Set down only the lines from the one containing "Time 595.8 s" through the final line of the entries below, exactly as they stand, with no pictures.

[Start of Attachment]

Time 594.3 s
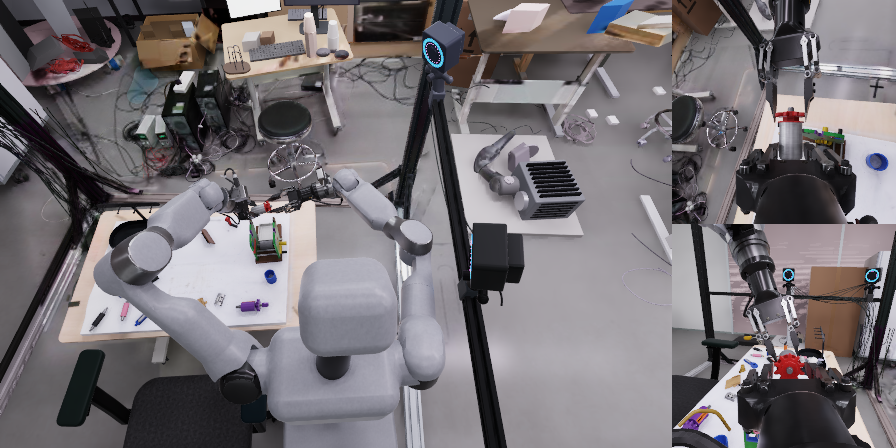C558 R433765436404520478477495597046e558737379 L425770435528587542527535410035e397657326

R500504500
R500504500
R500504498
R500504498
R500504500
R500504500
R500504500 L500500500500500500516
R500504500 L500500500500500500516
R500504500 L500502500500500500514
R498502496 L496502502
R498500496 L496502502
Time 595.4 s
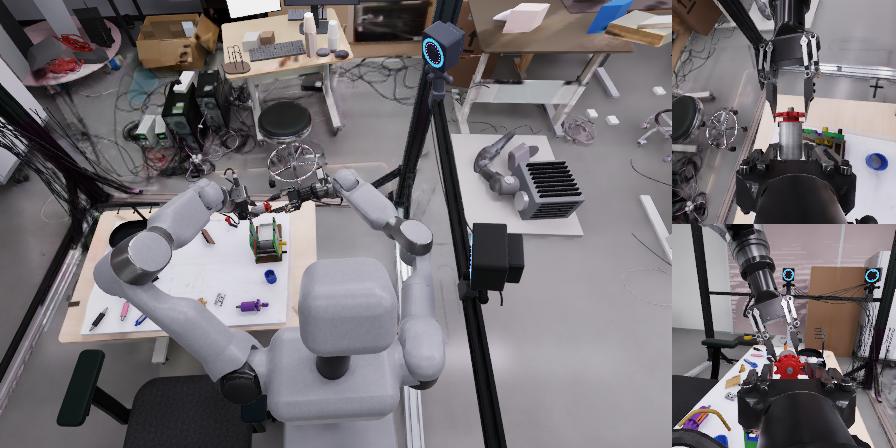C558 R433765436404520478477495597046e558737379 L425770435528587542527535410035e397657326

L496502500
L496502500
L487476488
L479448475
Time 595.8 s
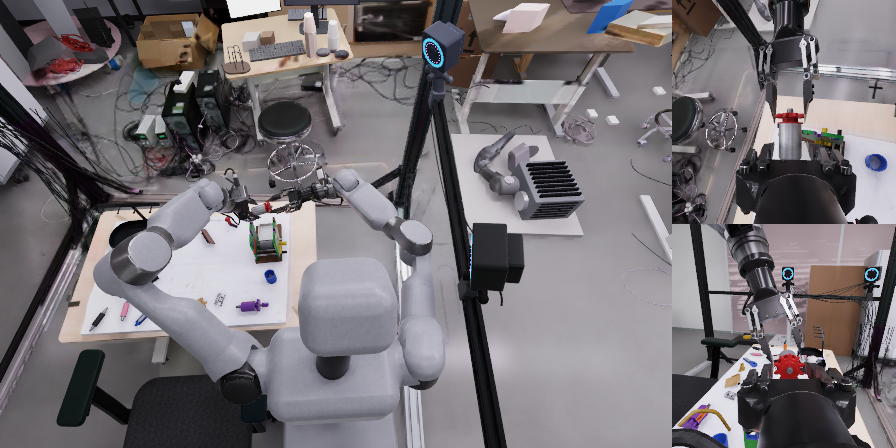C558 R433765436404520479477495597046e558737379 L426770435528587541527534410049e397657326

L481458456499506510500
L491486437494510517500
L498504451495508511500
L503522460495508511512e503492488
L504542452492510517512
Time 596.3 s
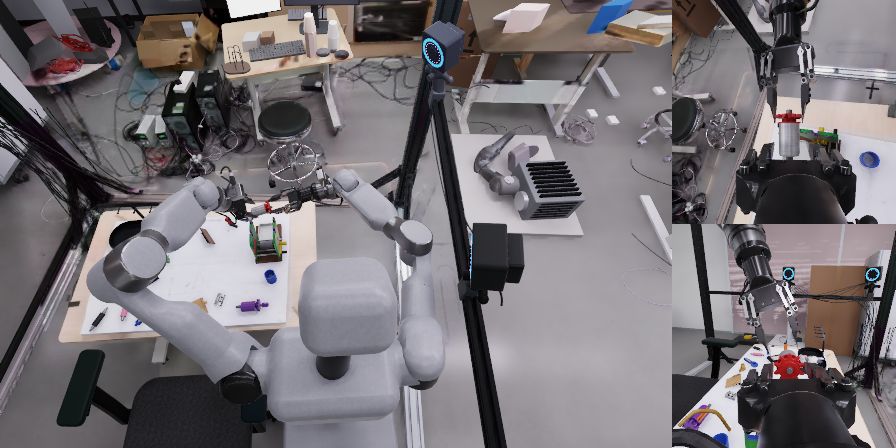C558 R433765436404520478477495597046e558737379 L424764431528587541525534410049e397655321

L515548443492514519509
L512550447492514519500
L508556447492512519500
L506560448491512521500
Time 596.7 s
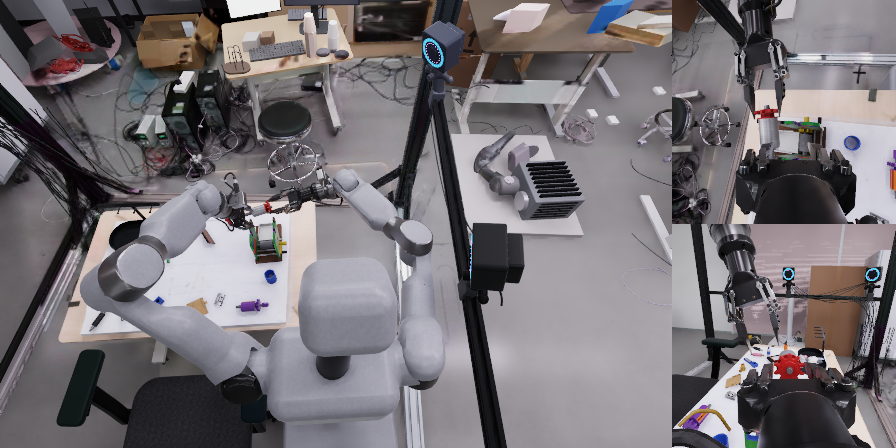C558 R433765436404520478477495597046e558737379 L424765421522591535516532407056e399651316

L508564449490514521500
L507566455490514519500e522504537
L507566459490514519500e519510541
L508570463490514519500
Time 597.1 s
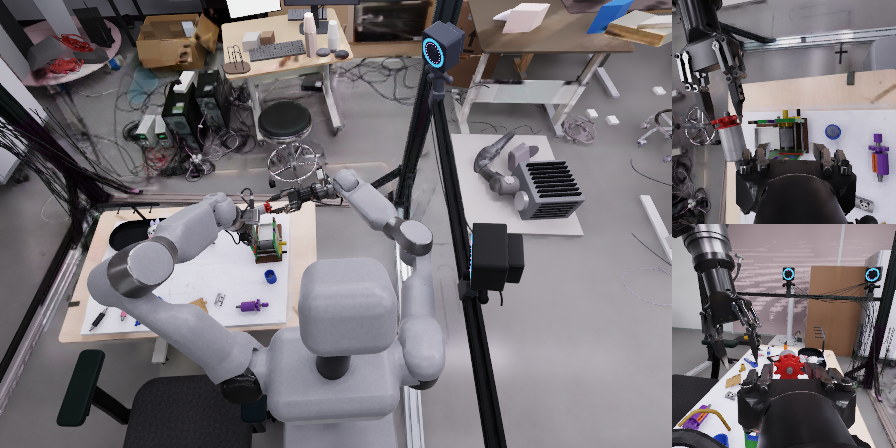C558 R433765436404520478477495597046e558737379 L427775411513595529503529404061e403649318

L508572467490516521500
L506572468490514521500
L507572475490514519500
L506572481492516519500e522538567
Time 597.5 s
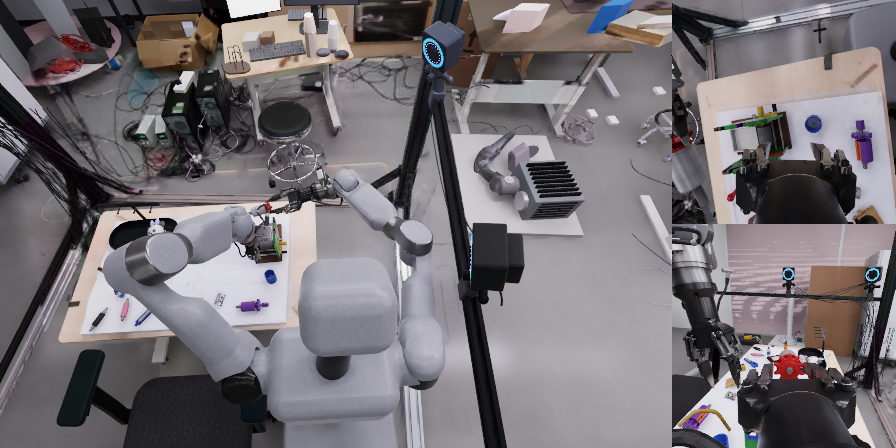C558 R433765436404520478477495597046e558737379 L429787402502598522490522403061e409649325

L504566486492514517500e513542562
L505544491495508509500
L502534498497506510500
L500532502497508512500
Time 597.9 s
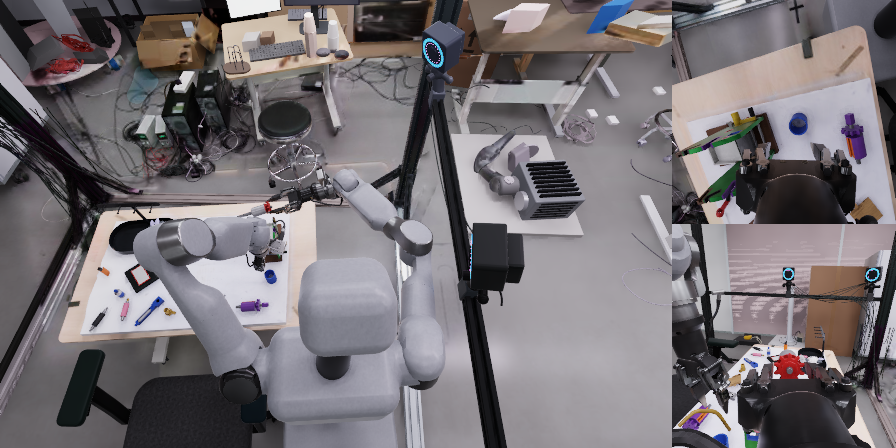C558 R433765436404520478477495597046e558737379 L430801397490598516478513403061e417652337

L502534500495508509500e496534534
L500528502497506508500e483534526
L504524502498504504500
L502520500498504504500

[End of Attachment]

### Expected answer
Time 595.8 s
C558 R433765436404520479477495597046e558737379 L426770435528587541527534410049e397657326

L481458456499506510500
L491486437494510517500
L498504451495508511500
L503522460495508511512e503492488
L504542452492510517512
Time 596.3 s
C558 R433765436404520478477495597046e558737379 L424764431528587541525534410049e397655321

L515548443492514519509
L512550447492514519500
L508556447492512519500
L506560448491512521500
Time 596.7 s
C558 R433765436404520478477495597046e558737379 L424765421522591535516532407056e399651316

L508564449490514521500
L507566455490514519500e522504537
L507566459490514519500e519510541
L508570463490514519500
Time 597.1 s
C558 R433765436404520478477495597046e558737379 L427775411513595529503529404061e403649318

L508572467490516521500
L506572468490514521500
L507572475490514519500
L506572481492516519500e522538567
Time 597.5 s
C558 R433765436404520478477495597046e558737379 L429787402502598522490522403061e409649325

L504566486492514517500e513542562
L505544491495508509500
L502534498497506510500
L500532502497508512500
Time 597.9 s
C558 R433765436404520478477495597046e558737379 L430801397490598516478513403061e417652337

L502534500495508509500e496534534
L500528502497506508500e483534526
L504524502498504504500
L502520500498504504500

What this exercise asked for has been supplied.